I don’t care what anyone says, biscuits are kind of a pain in the ass. They’re worth it, but there’s some work involved.
Unless you’re talking about cream biscuits. Cream biscuits are almost as easy as those things you get out of the exploding cardboard can. And way more delicious. I won’t pretend that they’re as delicious as the work-intensive, butter-packed variety, but they serve a purpose.
More than one purpose, really. They’re equally at home with a cup of morning tea and a slather of butter and jam (Wild Blueberry Almond from Laura Ann’s Jams pictured above) as they are served alongside a roasted chicken. They hold together well, and have a lovely, fluffy interior and a crunch on the outside, making them perfect for a sandwich. Or just stuffing in your face as-is.
They’re easy, but they can be ruined. Don’t overwork the dough. It’s even less forgiving than your usual biscuit dough. And make sure your flour is fresh.
1 3/4 cups self-rising flour
3/4 to 1 cup of cream (1/2 & 1/2 works, as does buttermilk too, but the texture will be a little different)
Some melted butter to brush on the tops
Really?
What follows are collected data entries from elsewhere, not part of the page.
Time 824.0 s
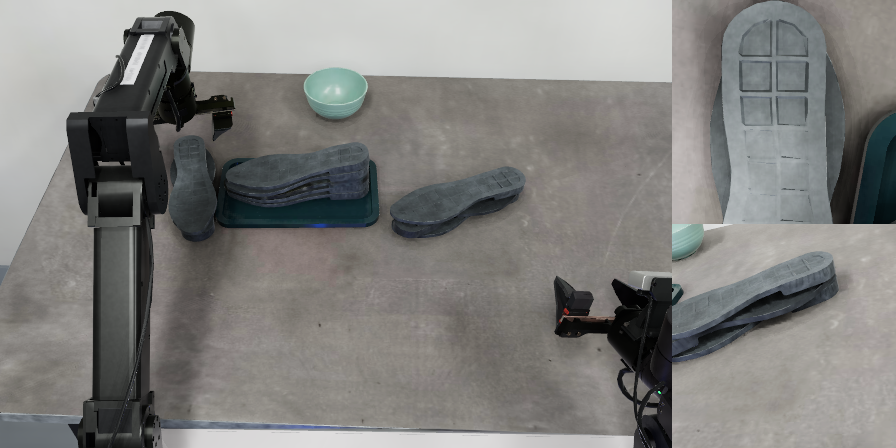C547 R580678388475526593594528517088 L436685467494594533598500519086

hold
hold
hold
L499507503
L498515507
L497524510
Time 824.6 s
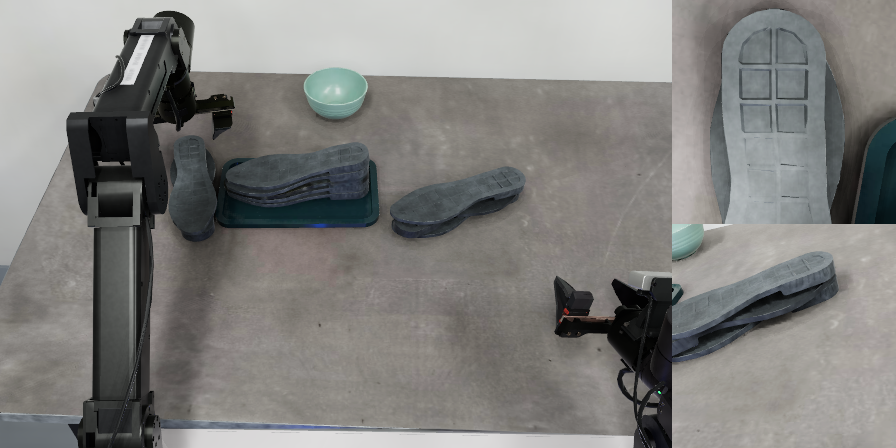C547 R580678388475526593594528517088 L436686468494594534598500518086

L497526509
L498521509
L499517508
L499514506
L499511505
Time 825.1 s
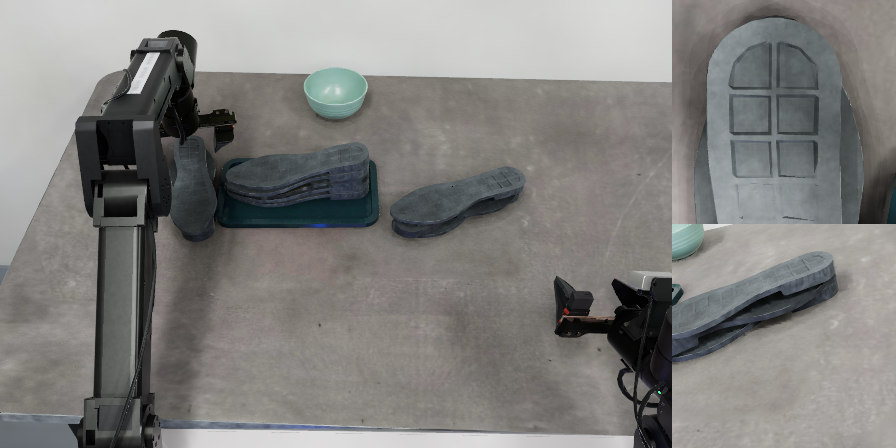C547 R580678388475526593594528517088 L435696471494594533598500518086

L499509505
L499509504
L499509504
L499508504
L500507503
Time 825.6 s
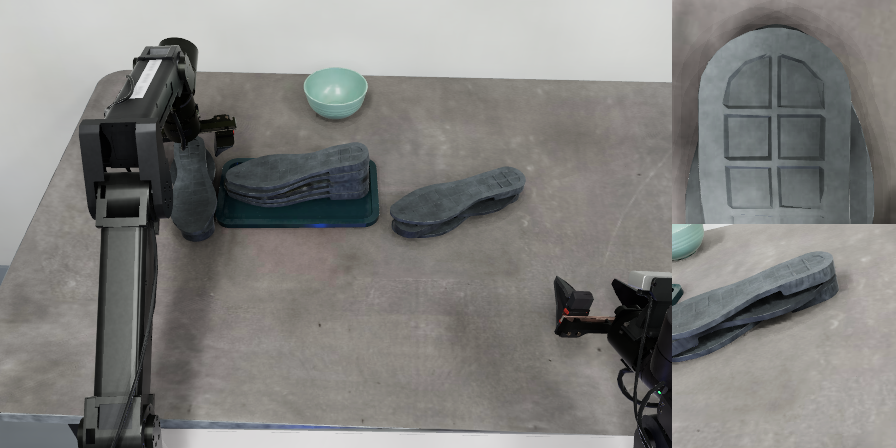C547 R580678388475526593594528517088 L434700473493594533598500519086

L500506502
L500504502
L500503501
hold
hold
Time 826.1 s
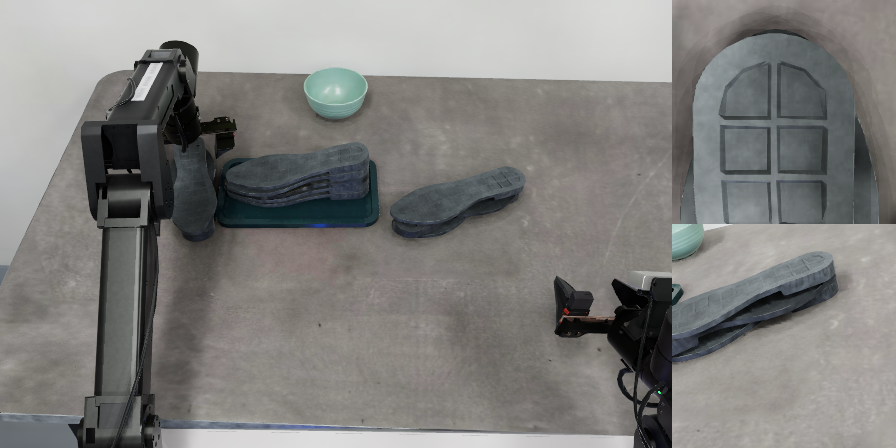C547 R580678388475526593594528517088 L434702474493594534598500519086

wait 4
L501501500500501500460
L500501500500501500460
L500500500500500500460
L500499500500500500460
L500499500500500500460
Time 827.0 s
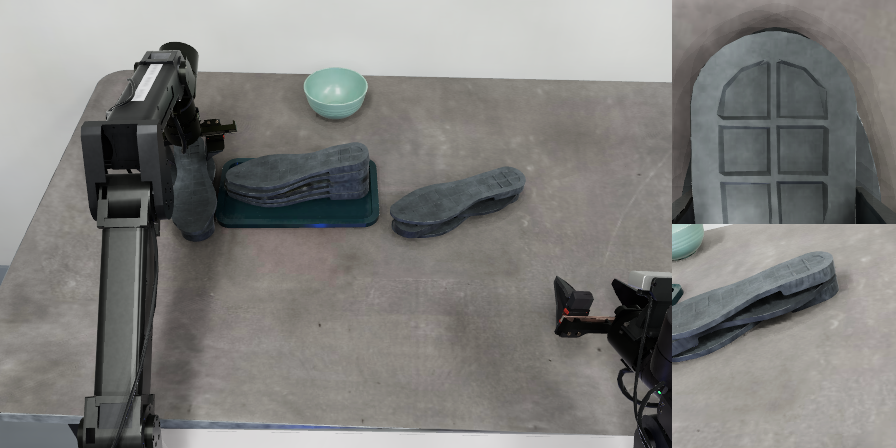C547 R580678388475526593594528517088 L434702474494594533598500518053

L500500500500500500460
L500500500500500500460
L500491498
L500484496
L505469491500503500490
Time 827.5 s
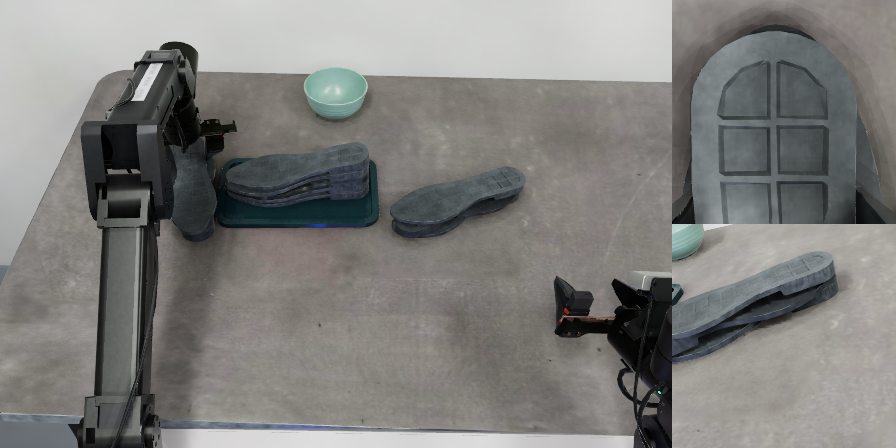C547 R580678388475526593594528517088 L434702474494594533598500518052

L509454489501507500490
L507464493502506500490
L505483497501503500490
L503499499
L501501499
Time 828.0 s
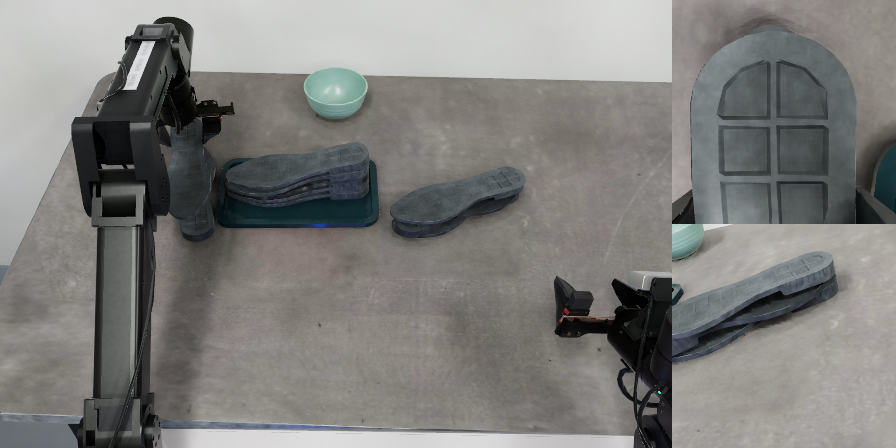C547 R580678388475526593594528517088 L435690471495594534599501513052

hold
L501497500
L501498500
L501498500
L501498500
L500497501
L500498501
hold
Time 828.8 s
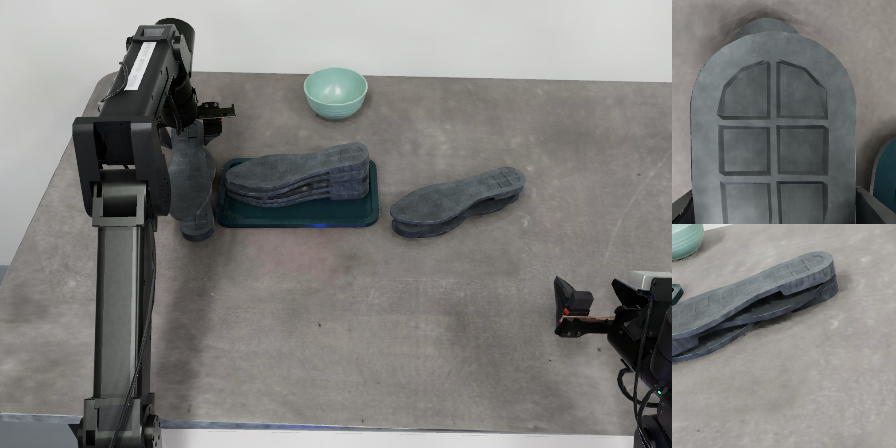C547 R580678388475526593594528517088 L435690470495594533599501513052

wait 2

That’s it? Just a couple of ingredients? Yes!
Measure out your flour and stir in the cream with a fork a little at a time. You only need as much cream as it takes to get the flour to hold together. Dump this mess onto a floured surface, pat it out a bit, fold once and pat down a little, fold again, and pat it down to just shy of an inch thick. Or thicker. It doesn’t really matter. Not too thick, though.
Cut out your biscuits with a nice sharp cutter and place on a buttered baking sheet. Brush the tops with butter and bake at 500 degrees until just golden. If you’ve got one of them mighty powerful ovens, go 475 or even 450. Mine runs hot, so I usually go 450.
Serve hot out of the oven! They really don’t keep very well, which is okay since they’re probably all going to get eaten. This recipe will make 6 or 7 biscuits.